Correlation Between Western Asset and Tax Free
Can any of the company-specific risk be diversified away by investing in both Western Asset and Tax Free at the same time? Although using a correlation coefficient on its own may not help to predict future stock returns, this module helps to understand the diversifiable risk of combining Western Asset and Tax Free into the same portfolio, which is an essential part of the fundamental portfolio management process.
By analyzing existing cross correlation between Western Asset Pennsylvania and Tax Free Conservative Income, you can compare the effects of market volatilities on Western Asset and Tax Free and check how they will diversify away market risk if combined in the same portfolio for a given time horizon. You can also utilize pair trading strategies of matching a long position in Western Asset with a short position of Tax Free. Check out your portfolio center. Please also check ongoing floating volatility patterns of Western Asset and Tax Free.
Diversification Opportunities for Western Asset and Tax Free
0.03 | Correlation Coefficient |
Significant diversification
The 3 months correlation between Western and Tax is 0.03. Overlapping area represents the amount of risk that can be diversified away by holding Western Asset Pennsylvania and Tax Free Conservative Income in the same portfolio, assuming nothing else is changed. The correlation between historical prices or returns on Tax Free Conservative and Western Asset is a relative statistical measure of the degree to which these equity instruments tend to move together. The correlation coefficient measures the extent to which returns on Western Asset Pennsylvania are associated (or correlated) with Tax Free. Values of the correlation coefficient range from -1 to +1, where. The correlation of zero (0) is possible when the price movement of Tax Free Conservative has no effect on the direction of Western Asset i.e., Western Asset and Tax Free go up and down completely randomly.
Pair Corralation between Western Asset and Tax Free
Assuming the 90 days horizon Western Asset Pennsylvania is expected to generate 3.44 times more return on investment than Tax Free. However, Western Asset is 3.44 times more volatile than Tax Free Conservative Income. It trades about 0.1 of its potential returns per unit of risk. Tax Free Conservative Income is currently generating about 0.23 per unit of risk. If you would invest 1,153 in Western Asset Pennsylvania on September 13, 2024 and sell it today you would earn a total of 29.00 from holding Western Asset Pennsylvania or generate 2.52% return on investment over 90 days.

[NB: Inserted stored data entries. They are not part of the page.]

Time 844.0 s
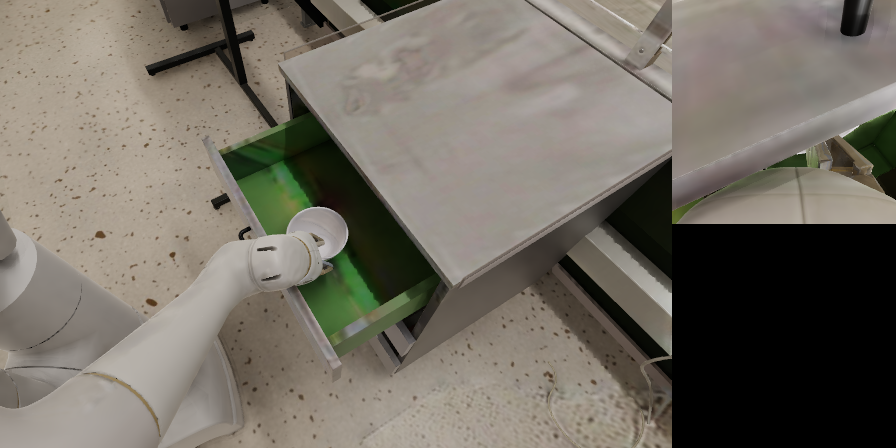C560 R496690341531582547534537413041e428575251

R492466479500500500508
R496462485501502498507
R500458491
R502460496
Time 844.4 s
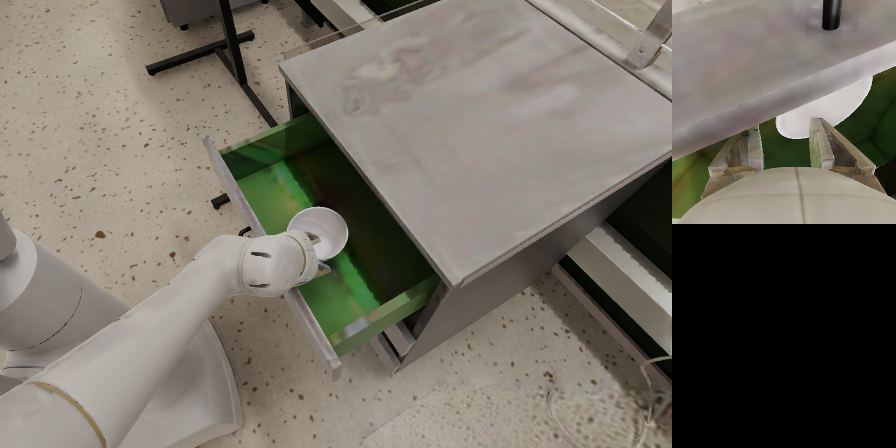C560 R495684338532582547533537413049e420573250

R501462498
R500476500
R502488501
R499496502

Time Period | 3 Months [change] |
Direction | Moves Together |
Strength | Insignificant |
Accuracy | 99.2% |
Values | Daily Returns |
Western Asset Pennsylvania vs. Tax Free Conservative Income
Performance |
Timeline |
Western Asset Pennsy |
Tax Free Conservative |
Western Asset and Tax Free Volatility Contrast
Predicted Return Density |
Returns |
Pair Trading with Western Asset and Tax Free
The main advantage of trading using opposite Western Asset and Tax Free positions is that it hedges away some unsystematic risk. Because of two separate transactions, even if Western Asset position performs unexpectedly, Tax Free can make up some of the losses. Pair trading also minimizes risk from directional movements in the market. For example, if an entire industry or sector drops because of unexpected headlines, the short position in Tax Free will offset losses from the drop in Tax Free's long position.Western Asset vs. Clearbridge Aggressive Growth | Western Asset vs. Clearbridge Small Cap | Western Asset vs. Qs International Equity | Western Asset vs. Clearbridge Appreciation Fund |
Tax Free vs. Elfun Diversified Fund | Tax Free vs. Wilmington Diversified Income | Tax Free vs. Calvert Conservative Allocation | Tax Free vs. Western Asset Diversified |
Check out your portfolio center.Note that this page's information should be used as a complementary analysis to find the right mix of equity instruments to add to your existing portfolios or create a brand new portfolio. You can also try the Correlation Analysis module to reduce portfolio risk simply by holding instruments which are not perfectly correlated.